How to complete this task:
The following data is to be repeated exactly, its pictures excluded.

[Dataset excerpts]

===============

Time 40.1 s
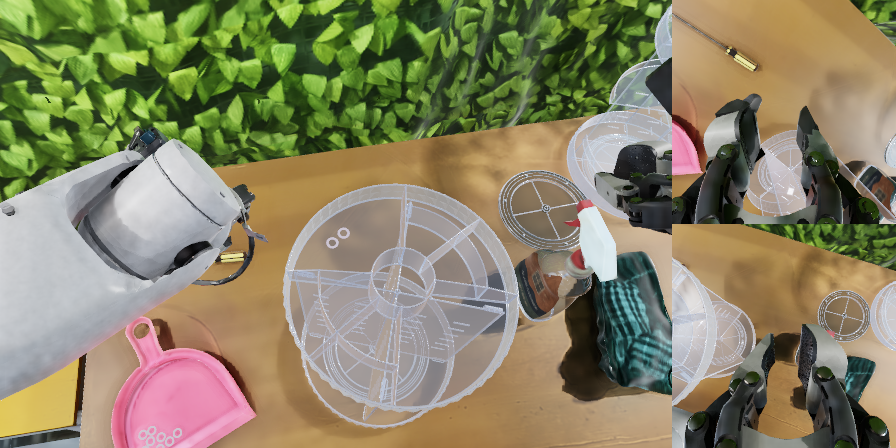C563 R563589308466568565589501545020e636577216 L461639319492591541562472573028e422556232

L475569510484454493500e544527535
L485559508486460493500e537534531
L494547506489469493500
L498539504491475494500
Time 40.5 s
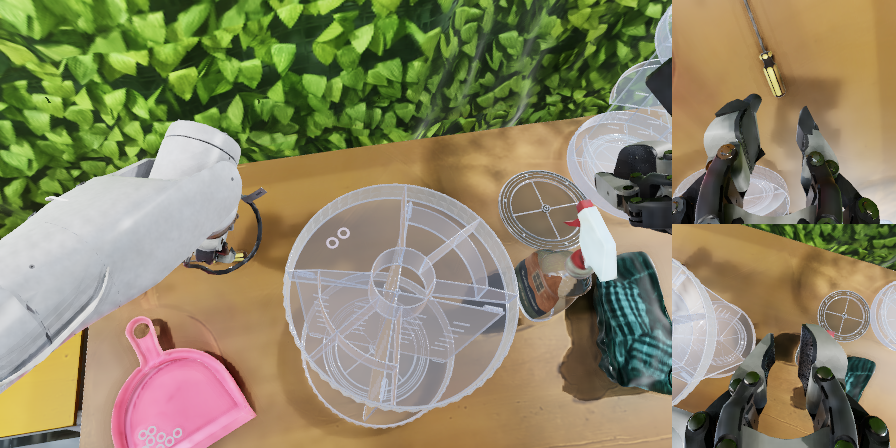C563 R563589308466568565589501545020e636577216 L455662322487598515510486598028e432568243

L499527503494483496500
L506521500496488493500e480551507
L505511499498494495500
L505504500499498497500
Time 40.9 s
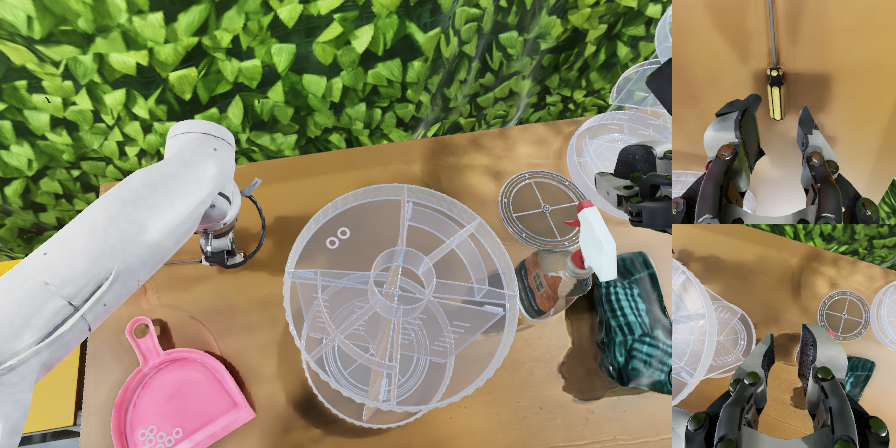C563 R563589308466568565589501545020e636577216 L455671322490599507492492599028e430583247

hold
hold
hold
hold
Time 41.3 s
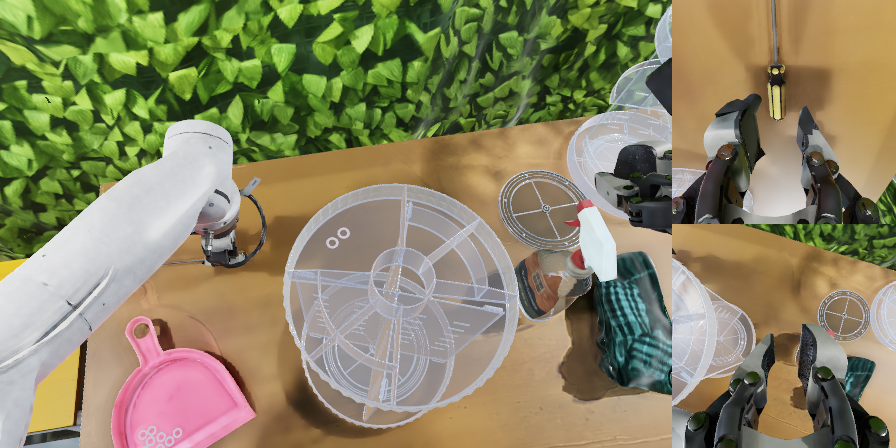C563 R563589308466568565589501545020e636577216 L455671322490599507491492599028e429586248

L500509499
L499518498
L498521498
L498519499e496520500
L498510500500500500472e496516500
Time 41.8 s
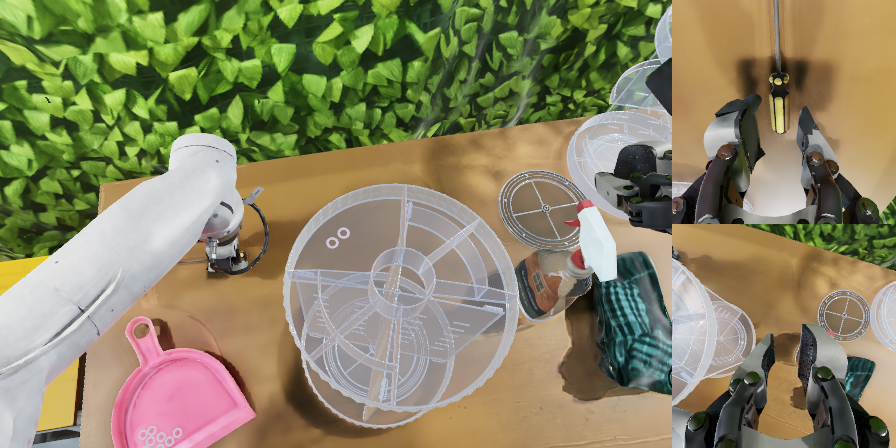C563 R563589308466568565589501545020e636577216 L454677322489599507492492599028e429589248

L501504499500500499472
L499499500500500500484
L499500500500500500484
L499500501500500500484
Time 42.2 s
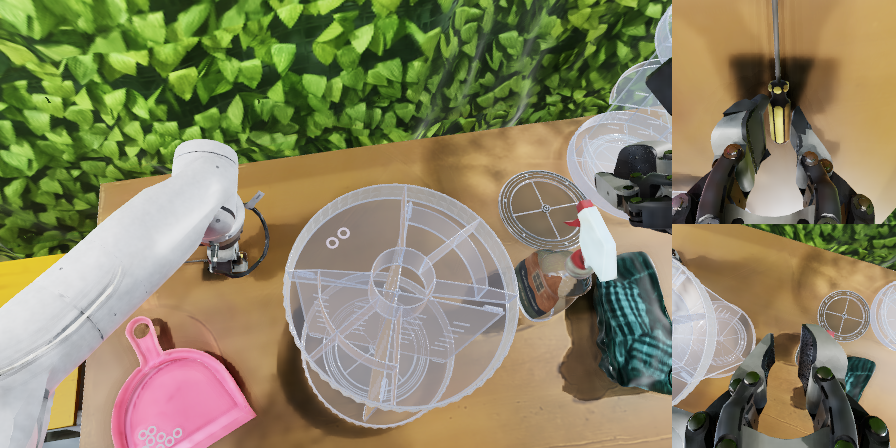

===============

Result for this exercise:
Time 40.1 s
C563 R563589308466568565589501545020e636577216 L461639319492591541562472573028e422556232

L475569510484454493500e544527535
L485559508486460493500e537534531
L494547506489469493500
L498539504491475494500
Time 40.5 s
C563 R563589308466568565589501545020e636577216 L455662322487598515510486598028e432568243

L499527503494483496500
L506521500496488493500e480551507
L505511499498494495500
L505504500499498497500
Time 40.9 s
C563 R563589308466568565589501545020e636577216 L455671322490599507492492599028e430583247

hold
hold
hold
hold
Time 41.3 s
C563 R563589308466568565589501545020e636577216 L455671322490599507491492599028e429586248

L500509499
L499518498
L498521498
L498519499e496520500
L498510500500500500472e496516500
Time 41.8 s
C563 R563589308466568565589501545020e636577216 L454677322489599507492492599028e429589248

L501504499500500499472
L499499500500500500484
L499500500500500500484
L499500501500500500484
Time 42.2 s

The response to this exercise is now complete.